Coming soon to a mall near you: condos and office space
Redevelopment of malls means less retail, more entertainment
Plans to shut down 59 Sears locations is grim news for the chain's landlords across Canada. Could it also spell doom for the nation's neighbourhood malls?
Anchor tenants — typically big department stores — have always been a critical component of mall design. And many mall owners still haven't completely recovered from Target's departure two years ago.
But the majority of malls were facing a big overhaul even before the severity of the troubles at Sears became clear, according to the commercial real estate firm Colliers International.
"How many of Canada's suburban shopping malls will undergo a fundamental structural change, on the verge of complete redevelopment, in the next decade?" asks the firm's national retail report released early in June.
Its answer? "All of them."
Failure of department stores = failure of malls
"It's the slow dying of secondary malls," says Ed Sonshine, the CEO of RioCan Real Estate Investment Trust, the country's biggest mall owner, with 300 retail properties.
"The whole theory of a mall was those department stores, those anchors, would entice customers to the mall in the first place," he explains. "And then, as customers were going between those two anchors, they would find things to buy at the other stores. The theory started to fail at the same time that department stores started to fail."
Don't blame e-commerce
It isn't just weak retail or the impact of online shopping that's driving the re-invention of neighbourhood malls. It's also strong real estate values and the need for more housing, according to Colliers.
Most malls that are already approved for redevelopment include condos.
"If you're an owner of a real estate asset, you're always looking to maximize the financial return," says Andrew Evans of Colliers. "To maximize financial return in an urban market, it's really about adding residential density."
Evans points out that as cities have grown, malls that were once isolated and remote are now surrounded by mature neighbourhoods.
"A lot of those projects are right at the application stage and we're going to see a building boom in mixed-use development at these shopping malls over the next five to 10 years," Evans says.

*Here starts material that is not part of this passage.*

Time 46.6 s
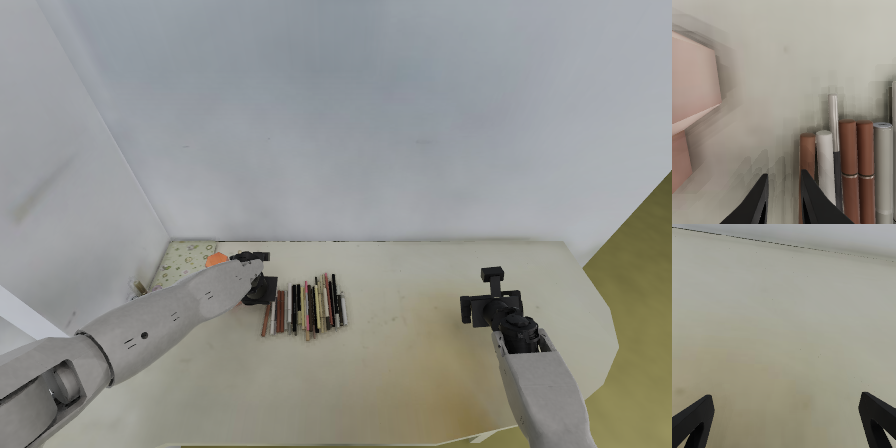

'Experiential retail' is the future
Sonshine is enthusiastic about how malls can be re-imagined. He points to The Well, a new development under construction in downtown Toronto that will feature condos, a movie theatre, a bookstore such as Indigo, "cool" restaurants and more.
"There will be some of what I would call conventional retailers, someone like a Sporting Life, for example, but most of it will be what we call 'experiential retail,' which means it's an experience just to go there," he says.
Sonshine outlines a plan that includes a food hall that's like a European market with fresh produce, bread and meat along with prepared foods. He describes a scene in which chefs give cooking demonstrations and people rediscover the mall as an exciting destination.
Sonshine claims the chain's possible failure "won't do much" to RioCan.
"They haven't exactly been attracting customers. Their job is to attract customers and for the benefit of attracting customers, they have traditionally paid very, very small rents. So you're not losing a lot of rent, and truthfully these days, you're not losing a lot of customer attraction."
Malls are evolving
Industry observers agree that the proposed closures of Sears stores won't spell the end of malls, because an evolution has already begun.
They point out that people have always flocked to marketplaces and always will, but the malls we know now will need to transform into new formats if they intend to survive.
So get ready for a lot of construction noise at your local mall in the coming years, as developers look with fresh eyes at decades-old structures — and likely conclude that only a total makeover will keep shoppers coming back.